Regarding advanced VLP purification, Prof. Bailer told us that an industrial production would require various cleaning steps to make sure that no cell-material might cause cross-reactions when the VLPs are injected into the human body. In addition, we would have to get rid of the excess proteins. We were interested about methods to separate the assembled VLPs from unassembled proteins or our sortase and the proteins which were not connected to the particles. According to Prof. Luca Santi and Dr. Chiara Lico a purification via size  exclusion could be a good idea, so we tried this method with our in vivo generated VLPs. The suggested purification steps led to intact VLPs. Dr. Chiara Lico and Dr. Stefan Schülke also recommended us to use DLS (dynamic light scattering) to analyze the size and purity of our particles. We got the opportunity to visit the Paul-Ehrlich-Institut and be present while a DLS was performed with our particles. We were able to see that modified particles are larger than unmodified ones.

To conclude, the advices from the experts were very helpful and made us aware of the demanding downstream processes in the industry.

When thinking of possible applications, we thought about how we could achieve a production in an industrial scale . This is important so that the costs and the effort are low enough the production pays off for a company. Prof. Luca  Santi told us that it would be necessary to produce and purify the Virus-like particles (VLPs) in a large scale. In addition, Dr. Chiara Lico mentioned that one of the benefits of VLPs is that they can be easily and economically produced also at large scale due to their self-assembly. So, we decided to fulfill this requirement. Therefore, we designed an automated self-inducing bioreactor to somehow simulate a large-scale production. With this system it is also possible to control the induction ratio what might be important according to the setting of the modification degree.
Unfortunatley, assessing our MVP production quantitavely was not possible to a satisfying degree. However, Prof.  Bailer mentioned that VLP quantification generally is complicated, as there is no sophisticated method to date.
Considering that our particles could be used in health care, among other things, we wondered how to deal with new therapeutics. She told us that every new application has to get a new approval. That would cause more bureaucracy for the companies. However, some other experts like Prof. zur  Hausen and Dr. Stefan Schülke told us that in case of the modularity our system could save costs and effort. The reason for the lower effort and costs is, that some standard tests could be done only once and lead to many different applications.

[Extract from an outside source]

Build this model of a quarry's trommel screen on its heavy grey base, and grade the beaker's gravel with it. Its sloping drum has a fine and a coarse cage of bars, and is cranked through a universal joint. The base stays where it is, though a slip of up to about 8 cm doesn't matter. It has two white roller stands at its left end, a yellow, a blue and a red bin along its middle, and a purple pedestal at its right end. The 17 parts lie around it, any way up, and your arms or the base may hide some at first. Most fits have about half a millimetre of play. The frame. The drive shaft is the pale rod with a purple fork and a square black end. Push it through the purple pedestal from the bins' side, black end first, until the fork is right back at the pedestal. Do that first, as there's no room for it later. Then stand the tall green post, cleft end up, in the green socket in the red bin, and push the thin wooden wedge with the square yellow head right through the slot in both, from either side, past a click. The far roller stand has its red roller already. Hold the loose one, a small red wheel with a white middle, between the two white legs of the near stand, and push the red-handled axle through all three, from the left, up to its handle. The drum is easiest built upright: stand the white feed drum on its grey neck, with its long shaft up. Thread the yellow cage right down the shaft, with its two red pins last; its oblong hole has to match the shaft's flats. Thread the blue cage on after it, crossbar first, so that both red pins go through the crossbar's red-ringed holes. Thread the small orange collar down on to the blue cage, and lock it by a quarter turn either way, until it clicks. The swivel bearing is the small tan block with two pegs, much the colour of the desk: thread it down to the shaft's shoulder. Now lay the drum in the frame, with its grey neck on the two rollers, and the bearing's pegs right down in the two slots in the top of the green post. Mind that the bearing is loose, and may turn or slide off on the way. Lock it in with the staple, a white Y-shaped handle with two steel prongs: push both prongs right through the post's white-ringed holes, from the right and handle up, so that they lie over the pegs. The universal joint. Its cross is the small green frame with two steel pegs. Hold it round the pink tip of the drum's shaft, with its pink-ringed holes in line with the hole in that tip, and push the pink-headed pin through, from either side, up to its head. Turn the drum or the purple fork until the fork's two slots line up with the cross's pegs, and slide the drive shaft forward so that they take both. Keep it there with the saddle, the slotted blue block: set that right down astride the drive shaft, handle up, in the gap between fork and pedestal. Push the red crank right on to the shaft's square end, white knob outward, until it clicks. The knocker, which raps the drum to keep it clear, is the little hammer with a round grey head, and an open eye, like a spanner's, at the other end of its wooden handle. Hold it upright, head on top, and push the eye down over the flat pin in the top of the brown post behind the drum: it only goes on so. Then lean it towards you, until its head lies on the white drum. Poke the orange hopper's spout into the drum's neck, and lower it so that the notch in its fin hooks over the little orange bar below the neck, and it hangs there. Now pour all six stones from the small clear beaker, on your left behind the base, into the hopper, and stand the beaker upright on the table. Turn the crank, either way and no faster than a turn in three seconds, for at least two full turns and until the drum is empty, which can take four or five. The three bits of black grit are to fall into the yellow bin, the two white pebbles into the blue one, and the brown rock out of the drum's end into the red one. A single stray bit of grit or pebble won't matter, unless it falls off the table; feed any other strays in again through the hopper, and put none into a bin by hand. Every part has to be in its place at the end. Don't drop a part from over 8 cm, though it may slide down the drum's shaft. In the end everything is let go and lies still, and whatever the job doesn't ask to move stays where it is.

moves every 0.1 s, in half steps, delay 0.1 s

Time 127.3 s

During our Human Practises work many people mentioned the aspect of the toxicity of the particles. We were often referred to the Paul-Ehrlich-Institut (PEI) to have a closer look at this topic. There we talked to Dr. Schülke. During the conversation he confirmed that Virus-like particles (VLPs) without modifications are usually not very immunogenic because they only consist of the virus shell but lack the immune-activating viral genetic material packaged within the particles.
When we visited the PEI we also did an endotoxin test and the results showed us that we would need more purification steps until an application in the human body will be possible, as a production in E. coli produced a high rate of endotoxins. However, with pure proteins and in vitro assembly, the endotoxin levels were lower, showing the potential of additional purification steps.
Dr. Schülke mentioned the potential of VLPs for passive immunization against potentially fast-acting diseases. We concluded that our focus on vaccines as a possible application was justified. Additionally, Prof. Bailer mentioned that VLPs as particles do not need adjuvants, which could cause problematic side effects. She explained that due to the surface structure of the particles there is also the possibility to expose many antigens what makes them potentionally highly effective. Dr. Schülke also mentioned that there are already existing VLP-based vaccines authorized for human usage, for example against infection with the human papillomavirus (HPV) or Hepatitis B. Being interested in those already existing vaccines, this input led us to contact the Nobel laureate Prof. zur Hausen later on.